The challenges that the Virtual Patching service address:
- Continuous monitoring of security vulnerabilities.
- Matching vulnerabilities and IPS signatures.
- Applying the correct IPS blocking signatures.
A large amount of vulnerabilities along with exploit code are released on daily basis. It is difficult to apply patches fixing these vulnerabilities fast enough to prevent from attacks to happen. The vulnerability time window (from a vulnerability is released until a patch is applied) can be significantly reduced if the correct IPS signatures are applied using an IPS sensor installed "in-line", actively blocking these attacks as they appear. This method of dealing with vulnerabilities will make it possible to perform extensive quality assurance tests of patches before they are deployed in a production environment. Previously this has not been possible without extending the vulnerability time window.
The service provides:
- Security vulnerability reports affecting a custom defined environment.

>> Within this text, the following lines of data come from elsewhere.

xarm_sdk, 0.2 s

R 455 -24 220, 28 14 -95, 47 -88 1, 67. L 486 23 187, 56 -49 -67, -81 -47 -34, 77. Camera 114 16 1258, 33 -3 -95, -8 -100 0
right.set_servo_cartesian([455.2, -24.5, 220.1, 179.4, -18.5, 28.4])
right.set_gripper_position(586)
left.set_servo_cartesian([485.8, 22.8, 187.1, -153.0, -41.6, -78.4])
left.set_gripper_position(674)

- Managed IPS equipment installed "in-line" blocking possible attempts to exploit vulnerabilities affecting the custom defined environment.

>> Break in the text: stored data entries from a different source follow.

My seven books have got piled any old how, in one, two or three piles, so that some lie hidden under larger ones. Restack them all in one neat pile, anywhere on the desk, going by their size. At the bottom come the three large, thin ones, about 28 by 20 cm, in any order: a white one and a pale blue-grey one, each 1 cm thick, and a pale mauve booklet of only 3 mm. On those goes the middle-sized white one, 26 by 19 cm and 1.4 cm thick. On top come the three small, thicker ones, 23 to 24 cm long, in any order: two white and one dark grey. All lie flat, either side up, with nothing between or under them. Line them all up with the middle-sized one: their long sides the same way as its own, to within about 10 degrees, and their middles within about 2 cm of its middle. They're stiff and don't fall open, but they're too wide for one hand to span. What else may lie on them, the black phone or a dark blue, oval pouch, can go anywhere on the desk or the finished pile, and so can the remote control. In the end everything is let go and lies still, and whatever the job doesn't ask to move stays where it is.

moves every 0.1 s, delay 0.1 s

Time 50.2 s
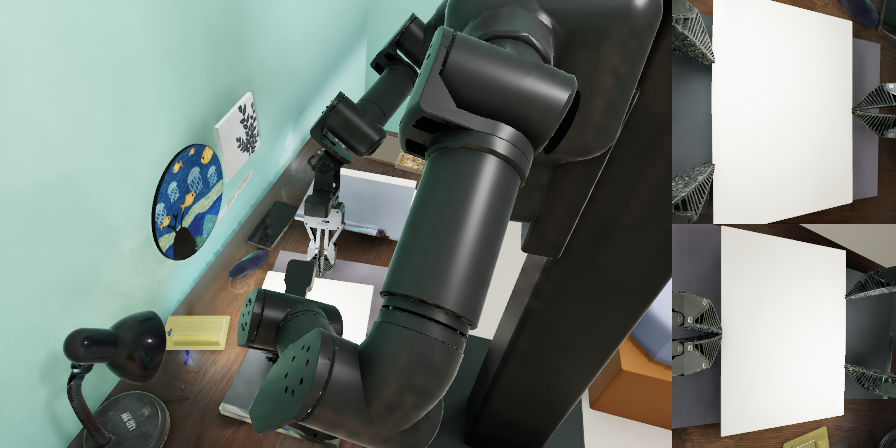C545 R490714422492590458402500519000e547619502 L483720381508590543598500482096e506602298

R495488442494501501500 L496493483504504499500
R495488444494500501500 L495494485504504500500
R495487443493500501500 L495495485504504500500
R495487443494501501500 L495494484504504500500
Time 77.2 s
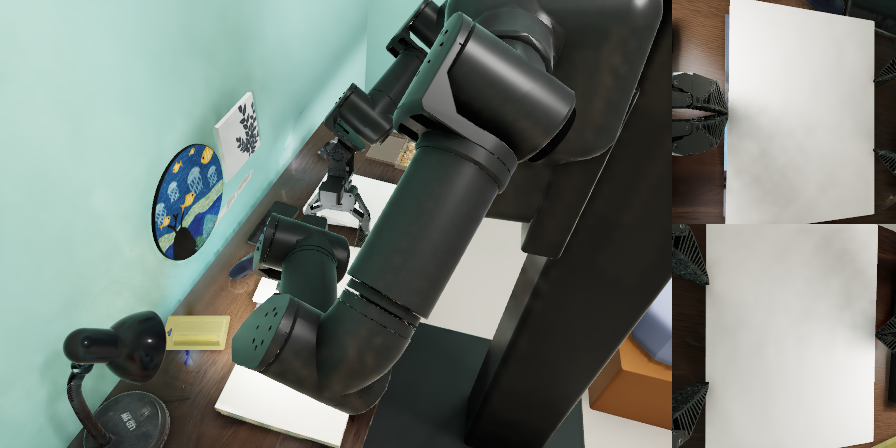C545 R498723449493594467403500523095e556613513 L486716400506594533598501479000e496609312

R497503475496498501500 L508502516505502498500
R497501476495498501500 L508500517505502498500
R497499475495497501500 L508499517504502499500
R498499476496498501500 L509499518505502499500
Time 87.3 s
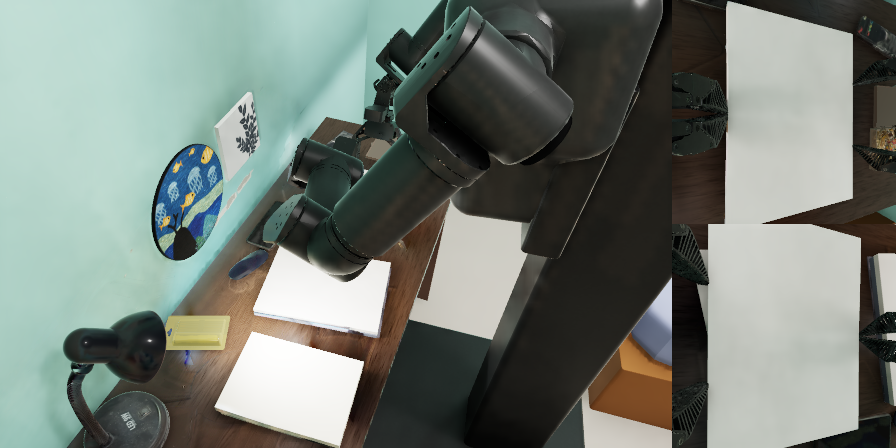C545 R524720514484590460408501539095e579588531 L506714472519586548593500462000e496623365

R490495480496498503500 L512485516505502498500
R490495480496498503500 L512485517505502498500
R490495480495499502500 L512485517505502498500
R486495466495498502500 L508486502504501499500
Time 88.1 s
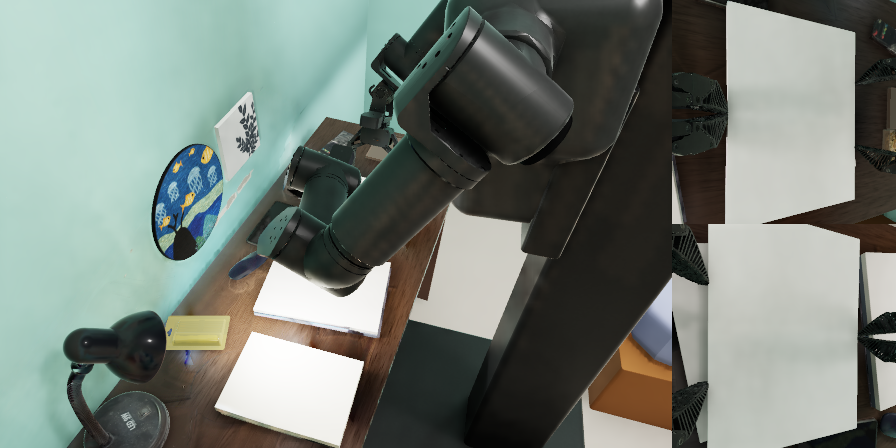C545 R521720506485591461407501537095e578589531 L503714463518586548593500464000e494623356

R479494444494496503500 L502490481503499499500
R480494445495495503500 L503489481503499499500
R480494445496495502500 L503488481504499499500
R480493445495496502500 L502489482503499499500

- Reducing the vulnerability time window.
- Provide much more time to install patches in the affected environment.
- Well-defined content for the services specified in the SLA (Service Level Agreement).
The service includes a monthly report, presented to the customer by a security specialist and exception reports at the time when information about a vulnerability is published. The service also includes incident reports at the time attackers are trying to exploit vulnerabilities.
The Virtual Patching service provides proactive and active protection for attacks using new vulnerabilities, preventing your business in real-time from security incidents 24 hours of the day, 365 days of the year.